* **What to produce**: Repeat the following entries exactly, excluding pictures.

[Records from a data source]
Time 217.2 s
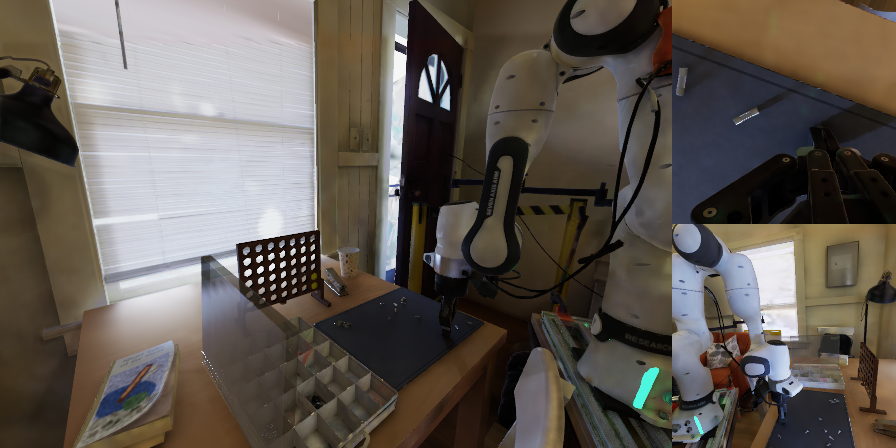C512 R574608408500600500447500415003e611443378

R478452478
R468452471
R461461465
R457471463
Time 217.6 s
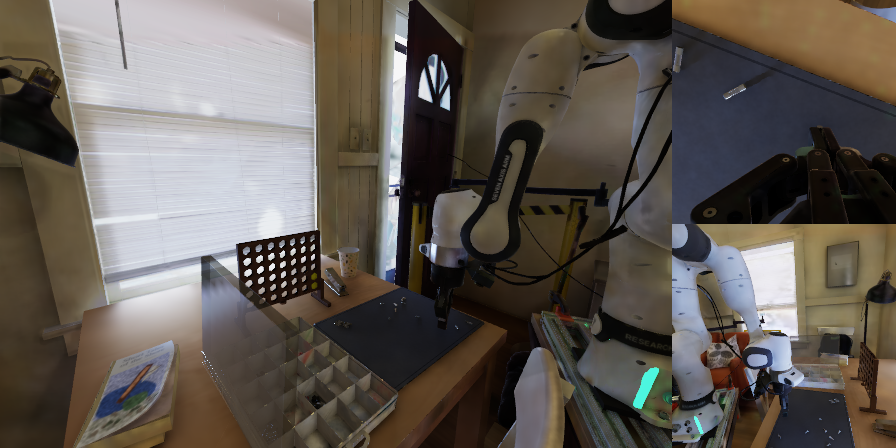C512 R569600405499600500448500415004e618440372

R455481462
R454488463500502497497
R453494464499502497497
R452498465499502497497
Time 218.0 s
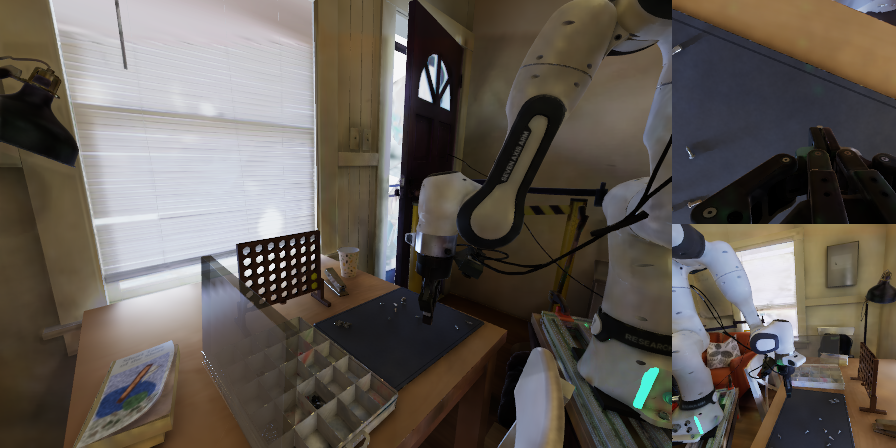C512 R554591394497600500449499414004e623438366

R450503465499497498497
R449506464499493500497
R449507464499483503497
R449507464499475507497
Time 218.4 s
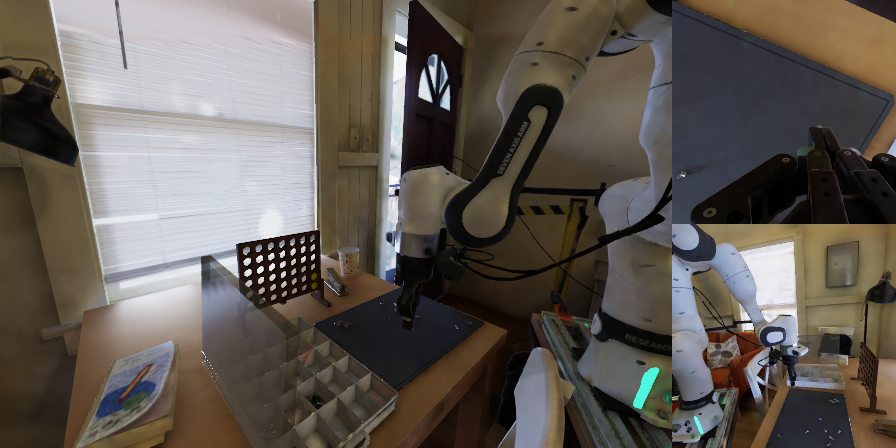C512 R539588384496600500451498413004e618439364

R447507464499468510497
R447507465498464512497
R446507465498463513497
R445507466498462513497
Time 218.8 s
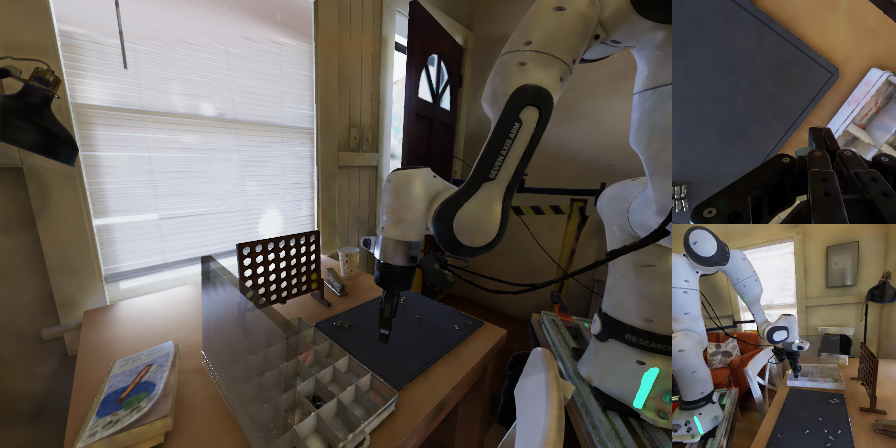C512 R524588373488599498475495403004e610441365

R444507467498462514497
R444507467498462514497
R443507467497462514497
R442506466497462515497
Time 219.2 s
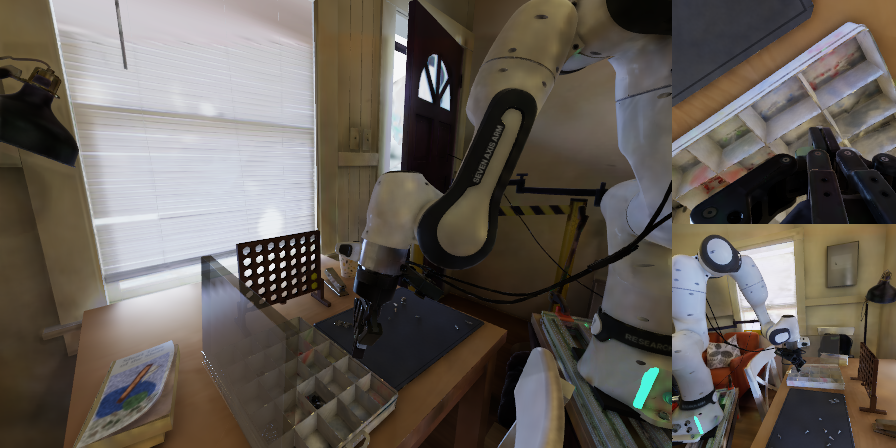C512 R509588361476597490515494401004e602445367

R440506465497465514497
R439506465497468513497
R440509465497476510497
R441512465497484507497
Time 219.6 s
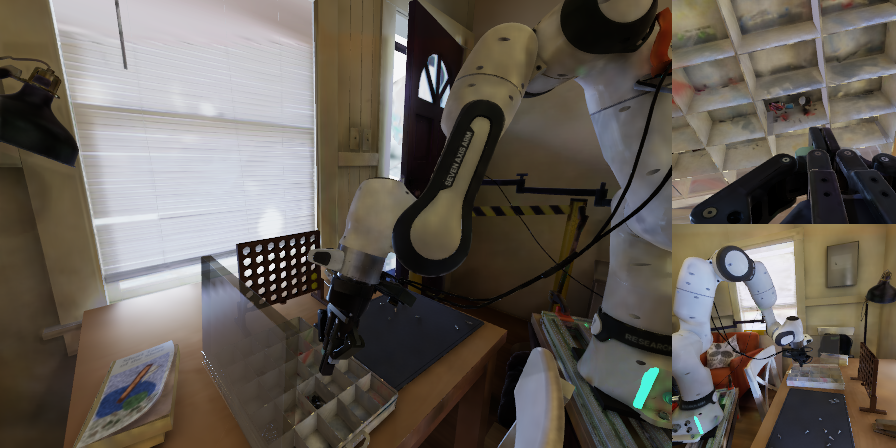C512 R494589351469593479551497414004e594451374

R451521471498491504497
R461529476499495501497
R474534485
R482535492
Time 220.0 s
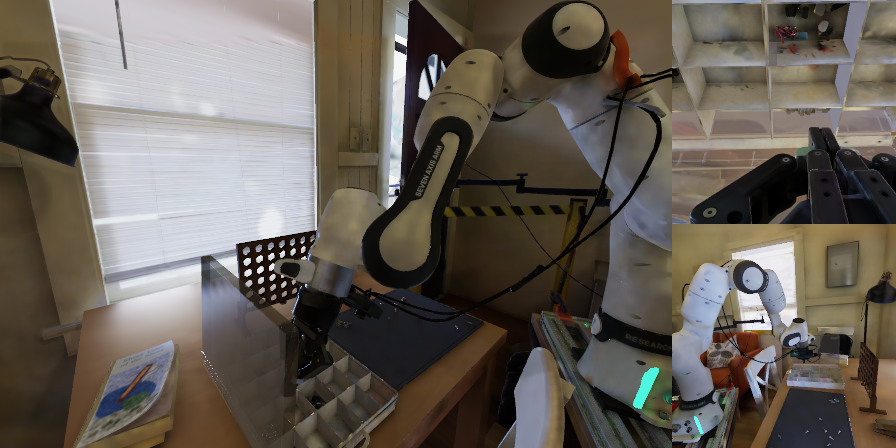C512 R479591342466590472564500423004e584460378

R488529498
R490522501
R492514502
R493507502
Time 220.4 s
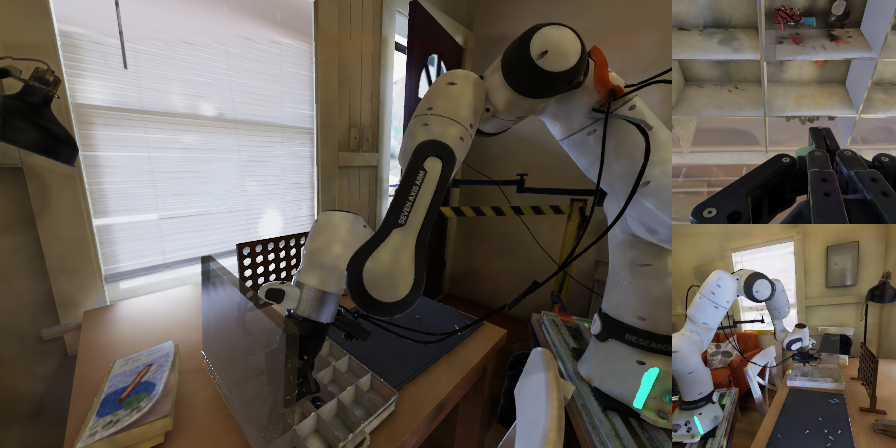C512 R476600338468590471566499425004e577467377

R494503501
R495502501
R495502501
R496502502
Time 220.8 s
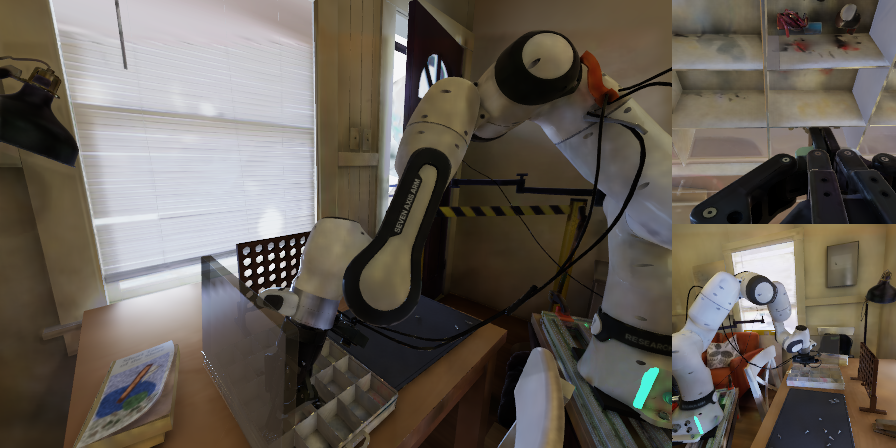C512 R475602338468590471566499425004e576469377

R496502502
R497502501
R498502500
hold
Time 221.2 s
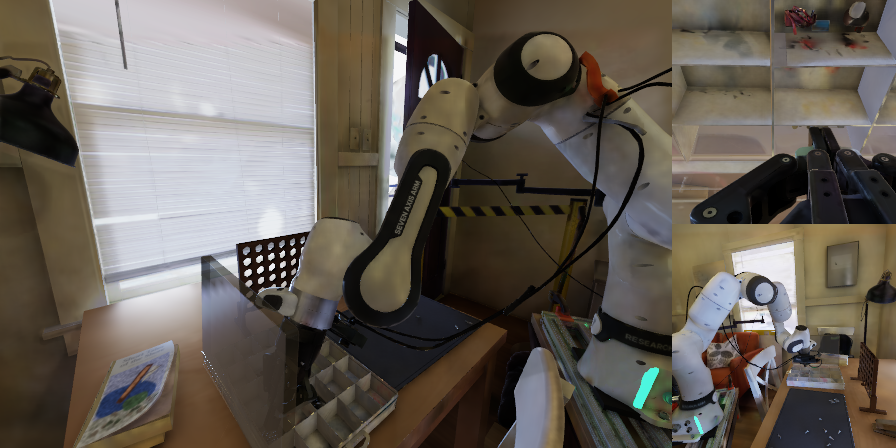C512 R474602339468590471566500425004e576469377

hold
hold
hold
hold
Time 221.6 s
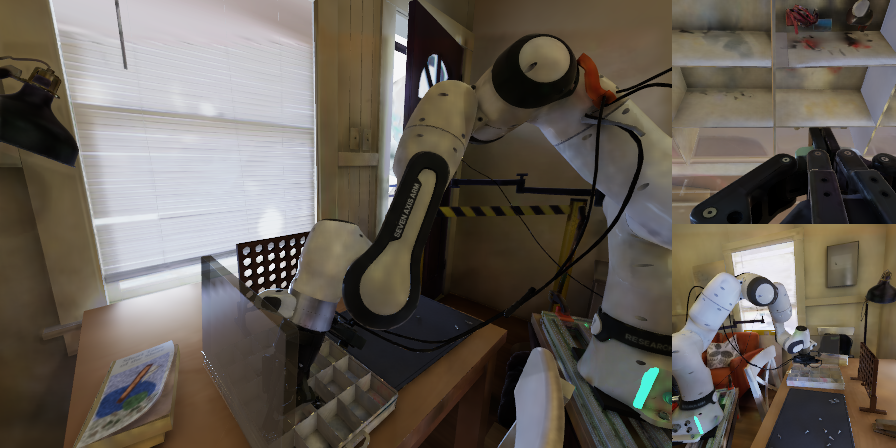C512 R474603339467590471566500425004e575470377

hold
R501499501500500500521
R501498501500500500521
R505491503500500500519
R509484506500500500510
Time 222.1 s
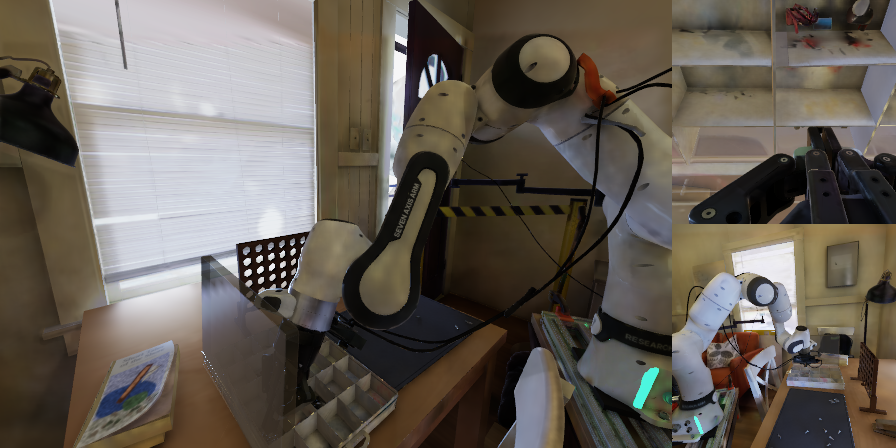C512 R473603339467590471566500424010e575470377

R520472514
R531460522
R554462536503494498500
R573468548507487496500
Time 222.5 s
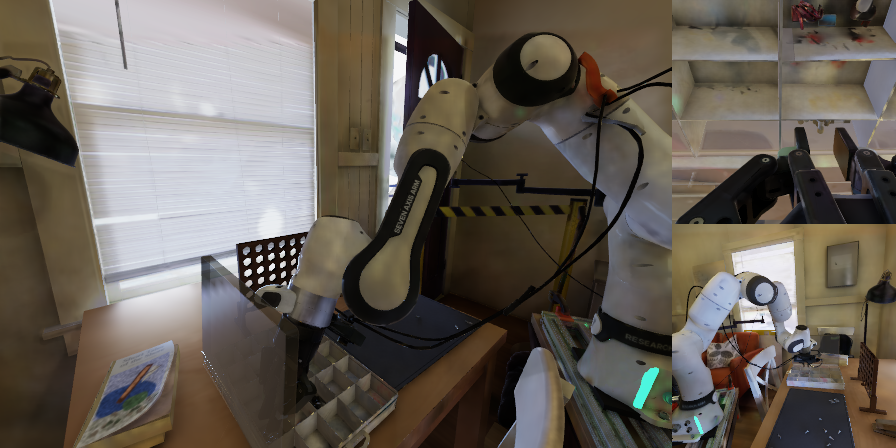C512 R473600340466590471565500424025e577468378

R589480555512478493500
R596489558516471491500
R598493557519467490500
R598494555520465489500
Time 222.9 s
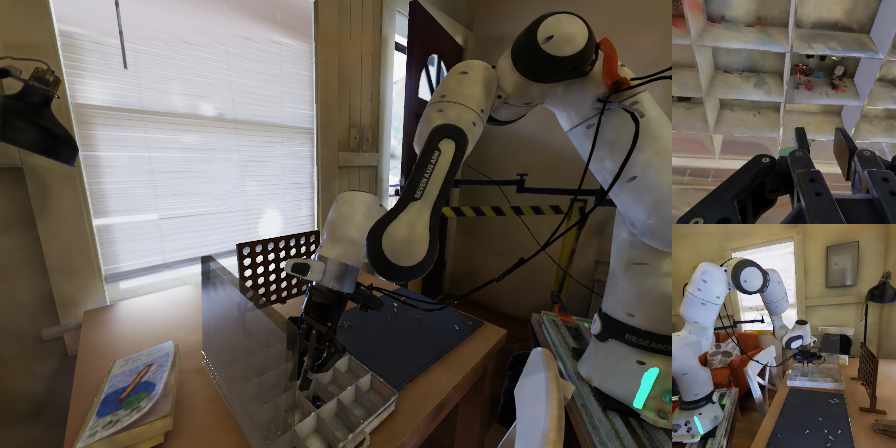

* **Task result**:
Time 217.2 s
C512 R574608408500600500447500415003e611443378

R478452478
R468452471
R461461465
R457471463
Time 217.6 s
C512 R569600405499600500448500415004e618440372

R455481462
R454488463500502497497
R453494464499502497497
R452498465499502497497
Time 218.0 s
C512 R554591394497600500449499414004e623438366

R450503465499497498497
R449506464499493500497
R449507464499483503497
R449507464499475507497
Time 218.4 s
C512 R539588384496600500451498413004e618439364

R447507464499468510497
R447507465498464512497
R446507465498463513497
R445507466498462513497
Time 218.8 s
C512 R524588373488599498475495403004e610441365

R444507467498462514497
R444507467498462514497
R443507467497462514497
R442506466497462515497
Time 219.2 s
C512 R509588361476597490515494401004e602445367

R440506465497465514497
R439506465497468513497
R440509465497476510497
R441512465497484507497
Time 219.6 s
C512 R494589351469593479551497414004e594451374

R451521471498491504497
R461529476499495501497
R474534485
R482535492
Time 220.0 s
C512 R479591342466590472564500423004e584460378

R488529498
R490522501
R492514502
R493507502
Time 220.4 s
C512 R476600338468590471566499425004e577467377

R494503501
R495502501
R495502501
R496502502
Time 220.8 s
C512 R475602338468590471566499425004e576469377

R496502502
R497502501
R498502500
hold
Time 221.2 s
C512 R474602339468590471566500425004e576469377

hold
hold
hold
hold
Time 221.6 s
C512 R474603339467590471566500425004e575470377

hold
R501499501500500500521
R501498501500500500521
R505491503500500500519
R509484506500500500510
Time 222.1 s
C512 R473603339467590471566500424010e575470377

R520472514
R531460522
R554462536503494498500
R573468548507487496500
Time 222.5 s
C512 R473600340466590471565500424025e577468378

R589480555512478493500
R596489558516471491500
R598493557519467490500
R598494555520465489500
Time 222.9 s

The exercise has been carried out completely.